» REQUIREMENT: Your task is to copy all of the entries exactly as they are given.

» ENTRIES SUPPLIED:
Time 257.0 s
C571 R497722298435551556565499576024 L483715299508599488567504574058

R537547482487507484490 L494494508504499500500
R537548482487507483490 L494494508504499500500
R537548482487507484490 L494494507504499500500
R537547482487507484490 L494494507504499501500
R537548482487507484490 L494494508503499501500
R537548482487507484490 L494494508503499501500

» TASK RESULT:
Time 257.0 s
C571 R497722298435551556565499576024 L483715299508599488567504574058

R537547482487507484490 L494494508504499500500
R537548482487507483490 L494494508504499500500
R537548482487507484490 L494494507504499500500
R537547482487507484490 L494494507504499501500
R537548482487507484490 L494494508503499501500
R537548482487507484490 L494494508503499501500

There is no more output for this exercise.